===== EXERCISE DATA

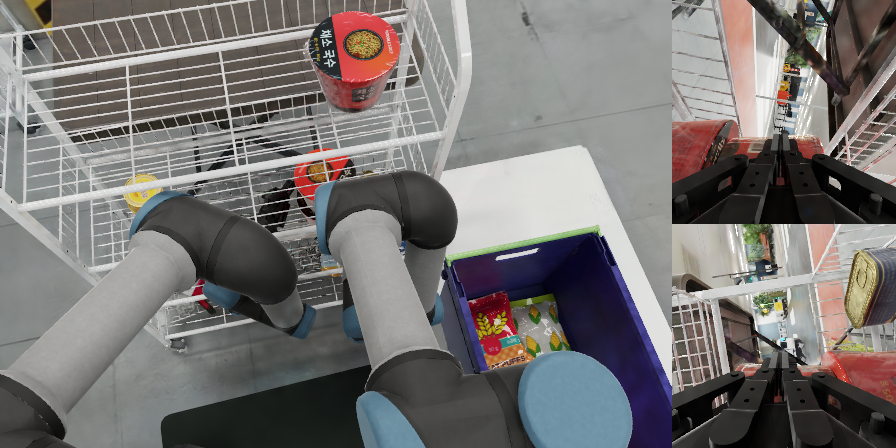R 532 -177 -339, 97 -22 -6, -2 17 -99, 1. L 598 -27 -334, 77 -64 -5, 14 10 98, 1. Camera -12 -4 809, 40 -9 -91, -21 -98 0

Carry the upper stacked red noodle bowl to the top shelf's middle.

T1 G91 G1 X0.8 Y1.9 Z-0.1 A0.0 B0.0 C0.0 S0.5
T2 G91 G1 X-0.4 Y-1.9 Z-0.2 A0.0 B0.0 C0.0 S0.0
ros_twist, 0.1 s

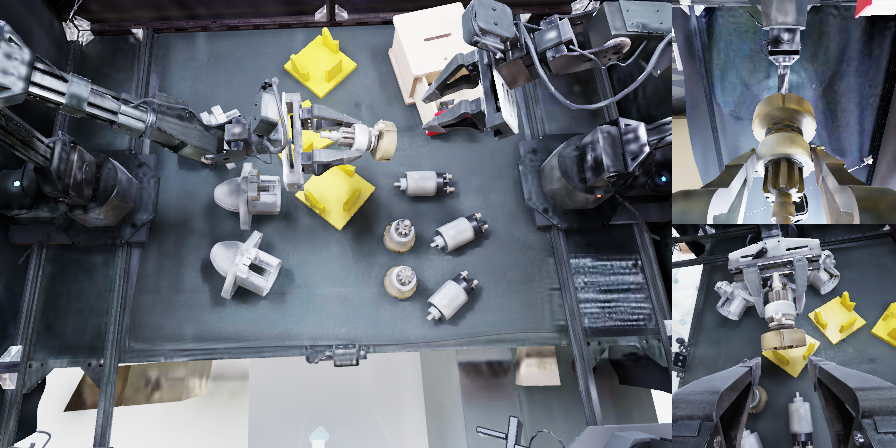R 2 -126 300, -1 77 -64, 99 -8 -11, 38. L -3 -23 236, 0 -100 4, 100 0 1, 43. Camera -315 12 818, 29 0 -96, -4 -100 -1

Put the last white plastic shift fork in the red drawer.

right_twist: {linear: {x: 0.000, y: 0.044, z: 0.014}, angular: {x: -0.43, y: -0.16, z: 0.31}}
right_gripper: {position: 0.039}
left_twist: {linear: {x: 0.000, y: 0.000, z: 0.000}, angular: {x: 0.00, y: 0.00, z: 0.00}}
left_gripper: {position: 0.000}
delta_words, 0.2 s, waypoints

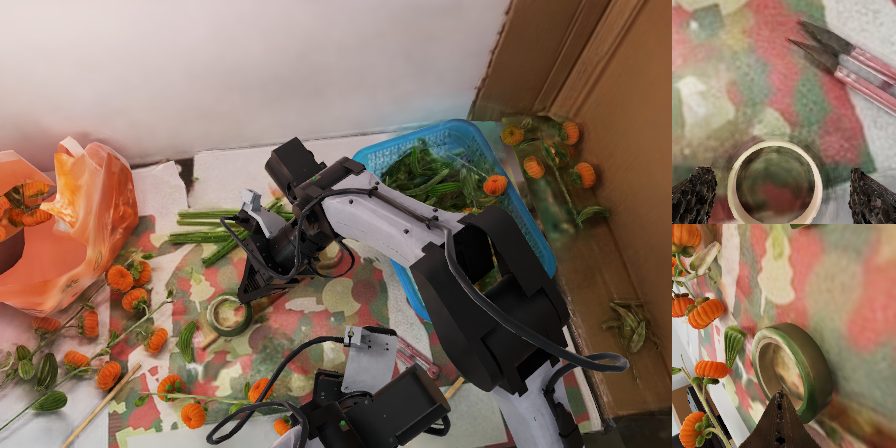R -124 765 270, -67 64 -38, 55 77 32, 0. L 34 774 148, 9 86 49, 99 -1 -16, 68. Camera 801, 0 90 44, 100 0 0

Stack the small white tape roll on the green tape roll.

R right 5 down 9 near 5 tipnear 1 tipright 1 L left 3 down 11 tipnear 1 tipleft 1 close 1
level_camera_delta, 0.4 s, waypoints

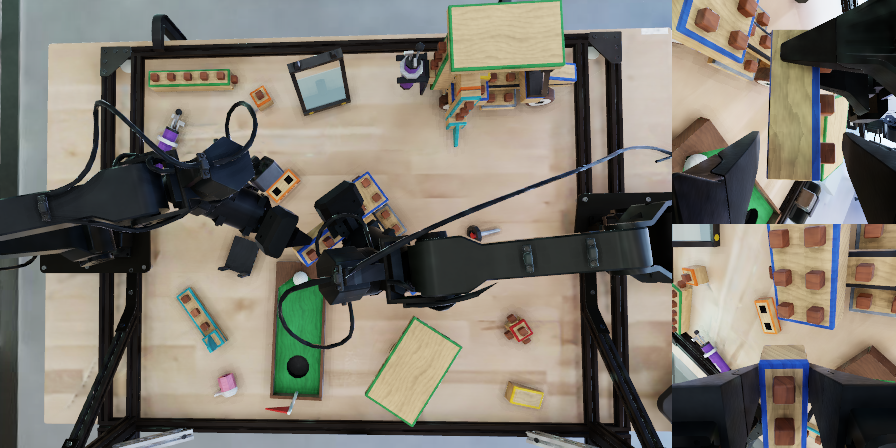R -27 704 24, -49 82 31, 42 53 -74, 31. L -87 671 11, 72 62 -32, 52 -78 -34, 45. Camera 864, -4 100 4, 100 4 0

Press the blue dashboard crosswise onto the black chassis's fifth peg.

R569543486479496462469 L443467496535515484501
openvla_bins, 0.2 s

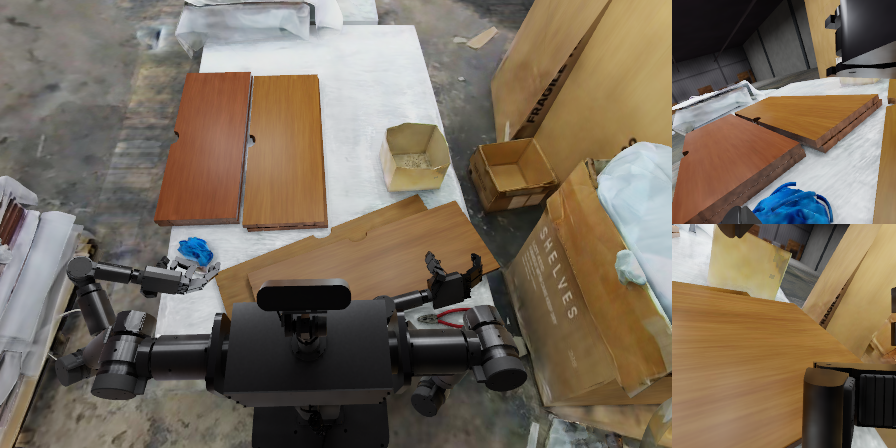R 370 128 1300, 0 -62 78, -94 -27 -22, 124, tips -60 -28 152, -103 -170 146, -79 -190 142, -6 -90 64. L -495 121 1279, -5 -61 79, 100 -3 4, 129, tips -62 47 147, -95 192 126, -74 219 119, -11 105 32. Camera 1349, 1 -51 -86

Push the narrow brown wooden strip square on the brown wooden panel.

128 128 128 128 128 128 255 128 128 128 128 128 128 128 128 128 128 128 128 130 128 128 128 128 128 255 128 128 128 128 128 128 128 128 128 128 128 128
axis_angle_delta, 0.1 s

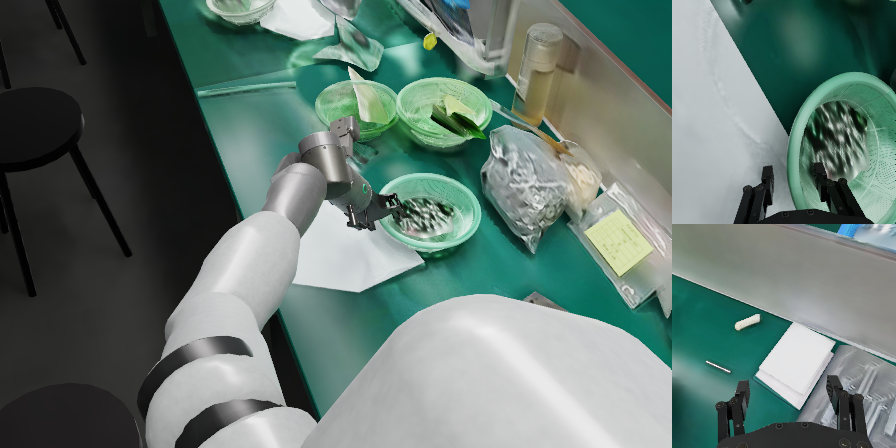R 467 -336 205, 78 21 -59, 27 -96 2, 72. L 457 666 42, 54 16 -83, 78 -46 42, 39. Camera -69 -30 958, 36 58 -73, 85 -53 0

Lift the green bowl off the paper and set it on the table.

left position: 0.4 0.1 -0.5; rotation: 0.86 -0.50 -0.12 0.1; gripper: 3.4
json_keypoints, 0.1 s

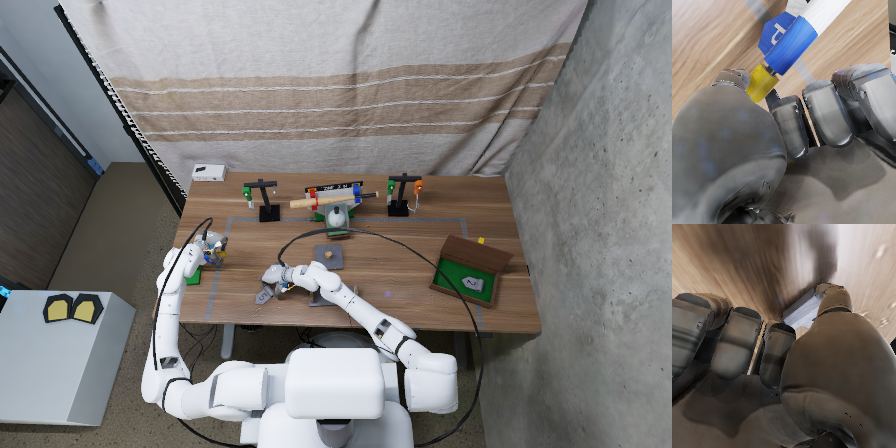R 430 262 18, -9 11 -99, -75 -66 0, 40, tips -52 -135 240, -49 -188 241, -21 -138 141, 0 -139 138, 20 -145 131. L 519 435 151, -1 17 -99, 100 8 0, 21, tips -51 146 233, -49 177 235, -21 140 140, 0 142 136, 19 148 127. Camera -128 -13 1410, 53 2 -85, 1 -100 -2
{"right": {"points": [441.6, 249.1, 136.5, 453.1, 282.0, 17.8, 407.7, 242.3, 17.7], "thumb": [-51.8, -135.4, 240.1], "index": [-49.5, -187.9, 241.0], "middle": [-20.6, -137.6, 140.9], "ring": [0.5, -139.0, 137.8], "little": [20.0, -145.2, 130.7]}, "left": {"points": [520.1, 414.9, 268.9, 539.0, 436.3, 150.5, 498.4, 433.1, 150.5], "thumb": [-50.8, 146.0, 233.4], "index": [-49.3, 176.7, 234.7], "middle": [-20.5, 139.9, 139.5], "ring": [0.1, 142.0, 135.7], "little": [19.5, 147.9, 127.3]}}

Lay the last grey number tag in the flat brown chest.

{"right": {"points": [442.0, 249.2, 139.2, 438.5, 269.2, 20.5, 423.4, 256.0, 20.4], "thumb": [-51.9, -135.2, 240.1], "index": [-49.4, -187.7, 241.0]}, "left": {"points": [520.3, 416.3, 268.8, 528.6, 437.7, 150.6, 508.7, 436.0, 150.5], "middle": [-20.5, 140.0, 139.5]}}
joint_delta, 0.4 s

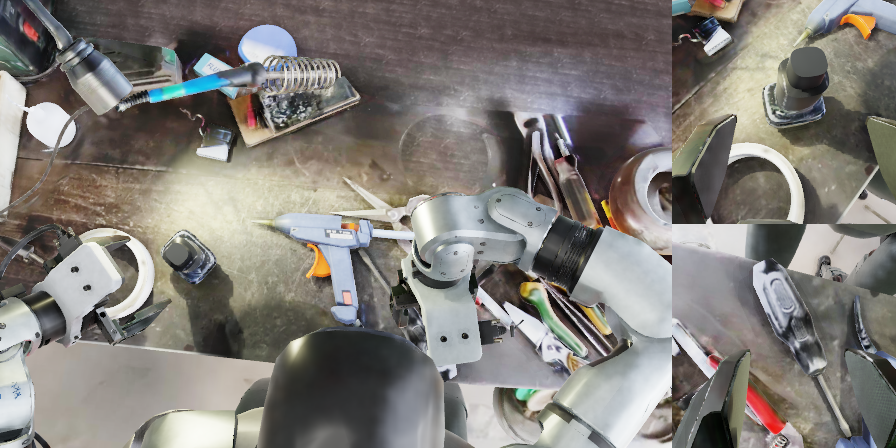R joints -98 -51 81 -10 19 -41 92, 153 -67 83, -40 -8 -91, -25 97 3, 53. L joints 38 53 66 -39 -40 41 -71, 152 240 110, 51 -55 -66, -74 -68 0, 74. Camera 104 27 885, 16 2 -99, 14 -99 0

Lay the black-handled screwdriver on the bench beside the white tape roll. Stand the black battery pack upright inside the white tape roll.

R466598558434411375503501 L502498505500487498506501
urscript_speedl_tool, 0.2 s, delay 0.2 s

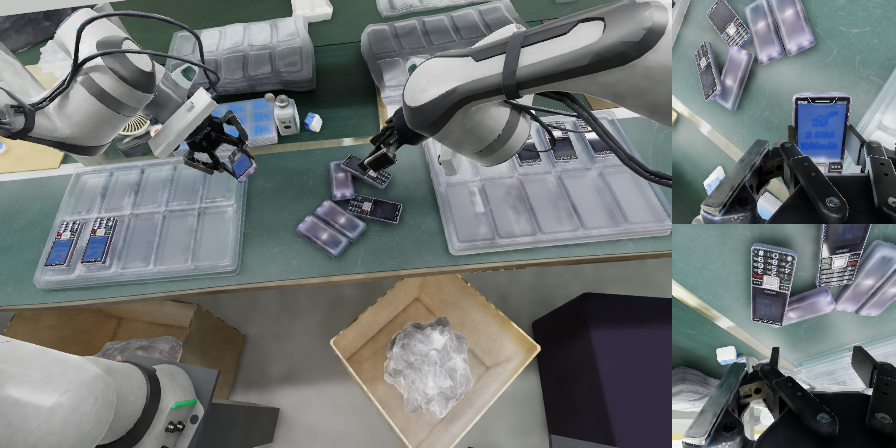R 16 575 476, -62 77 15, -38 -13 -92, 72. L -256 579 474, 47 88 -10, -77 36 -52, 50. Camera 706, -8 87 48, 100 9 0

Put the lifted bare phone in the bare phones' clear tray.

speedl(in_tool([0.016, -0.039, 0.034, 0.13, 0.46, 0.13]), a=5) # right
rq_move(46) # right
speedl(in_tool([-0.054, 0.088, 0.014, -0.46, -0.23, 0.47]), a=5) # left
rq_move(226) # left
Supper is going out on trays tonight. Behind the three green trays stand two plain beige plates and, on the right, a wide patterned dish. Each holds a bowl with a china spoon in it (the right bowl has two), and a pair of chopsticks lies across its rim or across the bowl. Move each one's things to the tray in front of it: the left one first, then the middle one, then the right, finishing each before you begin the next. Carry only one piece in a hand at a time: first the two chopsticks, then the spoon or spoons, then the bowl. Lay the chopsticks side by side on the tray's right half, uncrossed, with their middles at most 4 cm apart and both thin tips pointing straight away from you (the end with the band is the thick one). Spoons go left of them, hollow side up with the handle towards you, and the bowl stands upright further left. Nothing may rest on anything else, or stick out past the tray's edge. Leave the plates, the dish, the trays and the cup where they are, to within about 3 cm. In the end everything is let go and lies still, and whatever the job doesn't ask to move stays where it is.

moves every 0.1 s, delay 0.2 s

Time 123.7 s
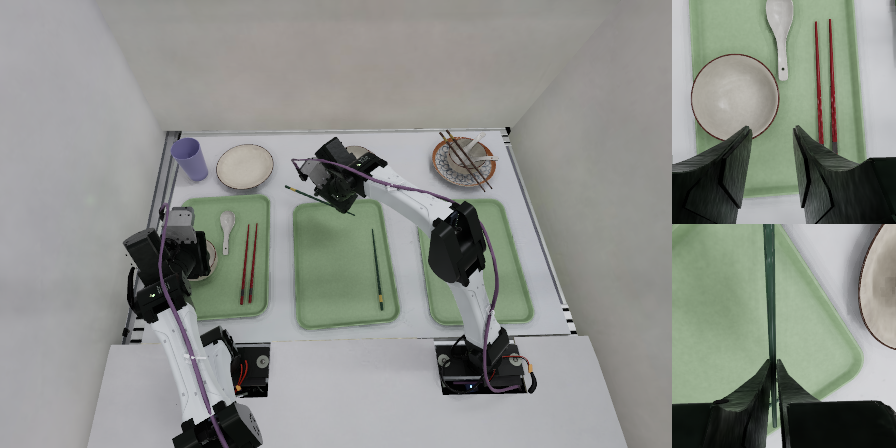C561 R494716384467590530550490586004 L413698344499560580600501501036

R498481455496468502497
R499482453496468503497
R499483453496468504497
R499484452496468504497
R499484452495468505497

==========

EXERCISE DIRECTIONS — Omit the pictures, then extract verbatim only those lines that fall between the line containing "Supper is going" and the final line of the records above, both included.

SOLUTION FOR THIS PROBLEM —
Supper is going out on trays tonight. Behind the three green trays stand two plain beige plates and, on the right, a wide patterned dish. Each holds a bowl with a china spoon in it (the right bowl has two), and a pair of chopsticks lies across its rim or across the bowl. Move each one's things to the tray in front of it: the left one first, then the middle one, then the right, finishing each before you begin the next. Carry only one piece in a hand at a time: first the two chopsticks, then the spoon or spoons, then the bowl. Lay the chopsticks side by side on the tray's right half, uncrossed, with their middles at most 4 cm apart and both thin tips pointing straight away from you (the end with the band is the thick one). Spoons go left of them, hollow side up with the handle towards you, and the bowl stands upright further left. Nothing may rest on anything else, or stick out past the tray's edge. Leave the plates, the dish, the trays and the cup where they are, to within about 3 cm. In the end everything is let go and lies still, and whatever the job doesn't ask to move stays where it is.

moves every 0.1 s, delay 0.2 s

Time 123.7 s
C561 R494716384467590530550490586004 L413698344499560580600501501036

R498481455496468502497
R499482453496468503497
R499483453496468504497
R499484452496468504497
R499484452495468505497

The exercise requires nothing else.